Meer genieten van betere wijn met wijnschrijver Bruno Vanspauwen

Moet witte wijn altijd bij vis en rode altijd bij vlees?

wijnnieuws

Moet witte wijn altijd bij vis en rode altijd bij vlees?

Als je witte wijn schenkt bij vis, en rode bij vlees, doe je zelden iets fout. Rode wijn bevat immers tannines (de bitterstoffen in de schil en pitten van druiven). En die reageren slecht op de eiwitten in vis: de smaak van de vis gaat verloren, de tannines worden versterkt.

Witte wijn bevat geen tannines (omdat de schillen en pitten niet mee vergist worden). Bovendien heeft hij meer fijne zuren, wat mensen doorgaans appreciëren bij vis (vandaar de citroen erbij). Witte wijn is ook delicater van smaak, net zoals vis delicater is dan vlees.

De tannines in rode wijn reageren dan weer erg goed op de braadkorst van vlees. En de complexiteit van gerijpte rode wijn gaat goed samen met de complexiteit van gestoofde vleesgerechten.

Maar zowel het wijnmaken als de gastronomie zijn geëvolueerd, en bijgevolg ook de combinaties. Zo is rode wijn niet meer zo tanninerijk als vroeger. Dat komt onder meer door de uitvinding van de ontsteelmachine (waardoor de steeltjes, waarin de meeste tannines zitten, niet mee vergist worden), door verbeterd wijngaardbeheer waardoor de druiven rijper worden (en de tannines zachter), en door technieken van zachtere persing en extractie waardoor de wijnen reeds in hun jeugd zachter smaken. Bovendien hebben sommige druivenrassen op zich al minder tannines (zoals pinot noir en gamay), zodat die het goed kunnen vinden met vis.

De gastronomie van zijn kant is geëvolueerd naar lichtere bereidingen, ook met vlees. Zeker gevogelte en wit vlees (kalf en varken) blijken goed samen te gaan met witte wijn, al mag die dan wat voller en steviger zijn.

Men kreeg ook meer aandacht voor de saus. Zeker als die dominant is, wordt de wijn beter daarop afgestemd. Vis in een tomatensaus of een rode wijnsaus gaat beter samen met rode wijn. Terwijl vlees met een kaassaus of een roomsaus met paddenstoelen goed aansluit bij witte wijn.

Koks zijn steeds creatiever geworden: vis en vlees worden samengebracht in één gerecht, smaken komen uit verschillende culinaire culturen, groenten en kruiden winnen aan belang.
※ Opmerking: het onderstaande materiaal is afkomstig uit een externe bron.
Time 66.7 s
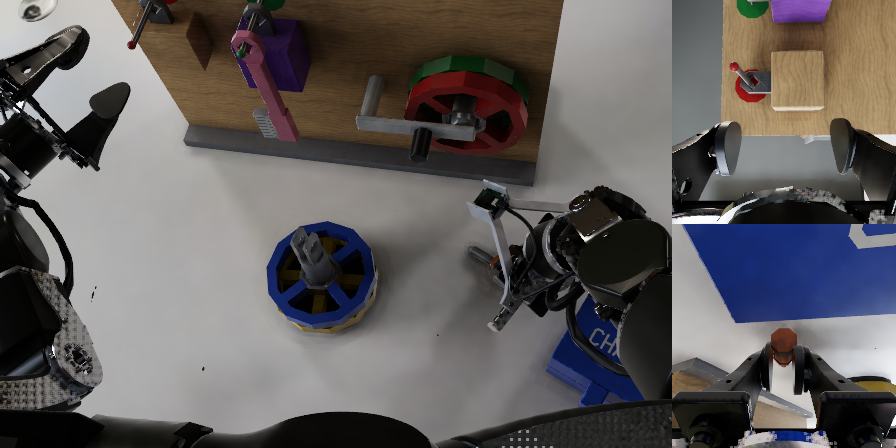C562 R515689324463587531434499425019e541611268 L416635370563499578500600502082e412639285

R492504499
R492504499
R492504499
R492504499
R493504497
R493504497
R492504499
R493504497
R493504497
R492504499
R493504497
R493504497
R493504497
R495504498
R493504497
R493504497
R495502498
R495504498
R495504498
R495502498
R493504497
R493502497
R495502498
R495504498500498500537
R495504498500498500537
In plaats van de klassieke benadering waarbij de wijn aangepast wordt aan het hoofdingrediënt (en zijn saus), wordt nu gekeken naar de volledige smaakstijl van het gerecht. Lichte, frisse bereidingen krijgen het gezelschap van een knisperende sauvignon blanc. Bij zoetzure gerechten wordt een wijn in hetzelfde register geschonken, zoals een halfdroge riesling of pinot gris. Wijnen worden afgestemd op expressieve kruiden, zoals een gewürztraminer bij kerrie. Soms wordt bewust gestreefd naar een contrast tussen wijn en gerecht om de smaakervaring spannender te maken, zoals een lichte rode wijn bij een gerecht met orgaanvlees of een minerale riesling bij gerookte en gepekelde smaken.

Het speelveld is breder geworden. Het plezier alsmaar groter.